Among the sub-sectors of the stock market that’s been hit the hardest in 2022, growth certainly leads the pack. Investors who sought out high-growth stocks last year are now focusing on companies with durable competitive advantages, defensive business models, and cash-flow-generating businesses.
Makes sense. But in this current downturn, some high-growth stocks have simply become too attractive to avoid. Despite earnings estimates which are still likely to come down, there are plenty of companies out there worth considering.
The Federal Reserve is likely to keep its foot firmly on the brakes through the first half of the year. However, the market appears to be pricing in a greater probability of a pause and pivot than Fed officials would like to admit. Thus, for those banking on an end-of-year rally, adding some exposure to high-growth stocks right now isn’t a bad idea.
Here are three such companies that I think are worth considering in this current environment. They are among the beaten-down FAANG group of companies. These stocks each have the kind of fundamentals, and defensive posture long-term investors want. And the kicker is they’re all trading far below their peaks right now.
Let’s start off this list of high-growth stocks to buy with the world’s largest company, shall we?
With a projected net income of $94.6 billion in 2022, Apple (NASDAQ:AAPL) is among the blue-chip corporations with the strongest financial foundation worldwide. Apple may no longer be a stock with significant growth potential, but the company nonetheless had an 8.1% increase in revenue in the most recent quarter.
Analyst Angelo Zino appreciates Apple’s substantial worldwide ecosystem, growing potential market, and good customer retention rates. Zino is also optimistic about the management team and the firm’s ambitious buyback program. For the AAPL stock, CFRA has a “buy” rating and a $165 price objective.
The market is beginning to perceive less of a need for the Federal Reserve to be proactive about monetary policy in the near future, despite the fact that the Federal Reserve remains typically hawkish about interest rates.
For instance, several regions of Europe appear to be experiencing greater strain on the economy than the US. Investors might find it appealing that over half of Apple’s revenue comes from the Americas, particularly the US, during uncertain economic times worldwide.
Between 2021 and 2022, Apple stock was briefly viewed by many as a gamble on inflation. This kind of encouraging market mood could be advantageous for AAPL as long as consumer prices are high.
Alphabet (GOOG, GOOGL)
Alphabet (NASDAQ:GOOG, GOOGL), the parent company of Google, YouTube, and Google Cloud, is a world leader in online advertising and search.
In the third quarter of 2022, Alphabet’s revenue growth dropped to only 6.1%. According to Post, Alphabet’s revenue from search and YouTube has been especially disappointing, while its revenue growth from cloud services actually jumped from 36% to 38% in the quarter.
Alphabet, according to a leading market analyst, is “a defensive stock with value support,” and given its strong cash flow, it may be eligible for significant stock buybacks. The stock also has a “buy” rating and a $114 price target from Bank of America.

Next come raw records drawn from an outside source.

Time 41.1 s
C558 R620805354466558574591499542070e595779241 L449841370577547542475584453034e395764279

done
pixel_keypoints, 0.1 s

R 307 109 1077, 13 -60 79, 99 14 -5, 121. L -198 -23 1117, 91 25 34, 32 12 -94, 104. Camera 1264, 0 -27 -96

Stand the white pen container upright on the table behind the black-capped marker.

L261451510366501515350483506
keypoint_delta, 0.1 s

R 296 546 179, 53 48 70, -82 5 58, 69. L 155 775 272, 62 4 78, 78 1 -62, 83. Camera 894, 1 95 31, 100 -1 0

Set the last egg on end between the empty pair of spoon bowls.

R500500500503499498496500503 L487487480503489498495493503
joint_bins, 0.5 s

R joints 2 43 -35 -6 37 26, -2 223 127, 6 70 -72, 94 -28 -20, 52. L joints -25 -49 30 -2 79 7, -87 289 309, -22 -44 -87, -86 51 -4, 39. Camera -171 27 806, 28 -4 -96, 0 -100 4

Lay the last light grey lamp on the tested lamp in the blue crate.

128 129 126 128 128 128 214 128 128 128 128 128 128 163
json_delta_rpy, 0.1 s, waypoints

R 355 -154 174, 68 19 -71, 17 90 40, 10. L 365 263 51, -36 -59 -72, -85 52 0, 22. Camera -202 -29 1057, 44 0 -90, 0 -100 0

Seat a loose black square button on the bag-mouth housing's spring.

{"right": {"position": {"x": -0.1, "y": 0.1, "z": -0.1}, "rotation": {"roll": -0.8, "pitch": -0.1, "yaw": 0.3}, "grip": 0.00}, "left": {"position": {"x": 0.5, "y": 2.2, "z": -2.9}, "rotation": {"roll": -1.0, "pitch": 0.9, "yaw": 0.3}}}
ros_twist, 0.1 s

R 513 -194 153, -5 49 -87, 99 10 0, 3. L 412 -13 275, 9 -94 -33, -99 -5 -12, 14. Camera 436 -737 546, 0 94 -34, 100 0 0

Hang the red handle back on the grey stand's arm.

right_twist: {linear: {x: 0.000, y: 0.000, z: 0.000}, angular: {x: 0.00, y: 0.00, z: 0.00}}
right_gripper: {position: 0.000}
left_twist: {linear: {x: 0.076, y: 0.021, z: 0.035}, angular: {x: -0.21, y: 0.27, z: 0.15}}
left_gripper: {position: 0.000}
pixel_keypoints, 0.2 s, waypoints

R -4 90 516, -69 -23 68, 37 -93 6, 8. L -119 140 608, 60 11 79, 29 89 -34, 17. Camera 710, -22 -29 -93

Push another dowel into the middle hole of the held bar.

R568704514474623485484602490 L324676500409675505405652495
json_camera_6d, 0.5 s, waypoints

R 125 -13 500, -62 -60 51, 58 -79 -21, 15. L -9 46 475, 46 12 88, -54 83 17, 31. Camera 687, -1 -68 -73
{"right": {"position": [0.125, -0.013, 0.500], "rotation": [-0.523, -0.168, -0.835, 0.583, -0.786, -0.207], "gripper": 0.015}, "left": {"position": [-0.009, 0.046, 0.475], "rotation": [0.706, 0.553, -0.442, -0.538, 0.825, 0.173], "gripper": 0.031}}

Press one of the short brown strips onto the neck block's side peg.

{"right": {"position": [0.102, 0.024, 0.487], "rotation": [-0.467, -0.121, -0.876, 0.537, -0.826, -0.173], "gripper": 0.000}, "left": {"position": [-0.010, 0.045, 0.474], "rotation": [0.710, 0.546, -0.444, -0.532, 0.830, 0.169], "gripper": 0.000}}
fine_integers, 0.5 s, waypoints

Alphabet announced over a 6% increase in sales for the third quarter, which includes a 38% increase in cloud revenue. According to Zino, Alphabet is valued favorably in comparison to other large-cap tech firms. According to Zino, Alphabet has outstanding cash flow potential and can support long-term revenue growth of between 7% and 11%. For GOOGL stock, CFRA has a “buy” rating and a $120 price objective.
A leading e-commerce giant, Amazon (NASDAQ:AMZN), really needs no introduction. This tech juggernaut has been on an impressive decline of late, dropping nearly 50% in 2022 alone. Of course, compared to the broader tech sector, that sort of underperformance is really unheard of. Accordingly, many long-term investors are now viewing this massive e-commerce player ass a compelling contrarian pick for 2023.
I’m one such investor.
Amazon’s Q4 revenue projection, according to Bank of America analyst Justin Post, was “very disappointing,” but he maintains that the business is still a “share gainer with loads of leverage ahead.” He predicts that as macroeconomic conditions improve, Amazon can increase margins, and over the next three years, Amazon Web Services, advertising, and third-party services will have a potential profit of $69 billion.
Investors may be disappointed by Amazon’s earnings growth during the coming year, but according to analyst Arun Sundaram, the company is well-positioned for long-term profit growth due to its investments in efficiency, cost control, and high-margin industries like cloud services and advertising. Sundaram anticipates a slowing of Amazon’s revenue growth to 8% in 2023. AMZN, which ended at $89.09 on December 9th, has a “buy” rating from CFRA and a $152 price target.
Also, this stock currently has a “buy” rating and a $137 price target from BoA.
On the date of publication, Chris MacDonald has a position in AAPL and AMZN. The opinions expressed in this article are those of the writer, subject to the InvestorPlace.com Publishing Guidelines.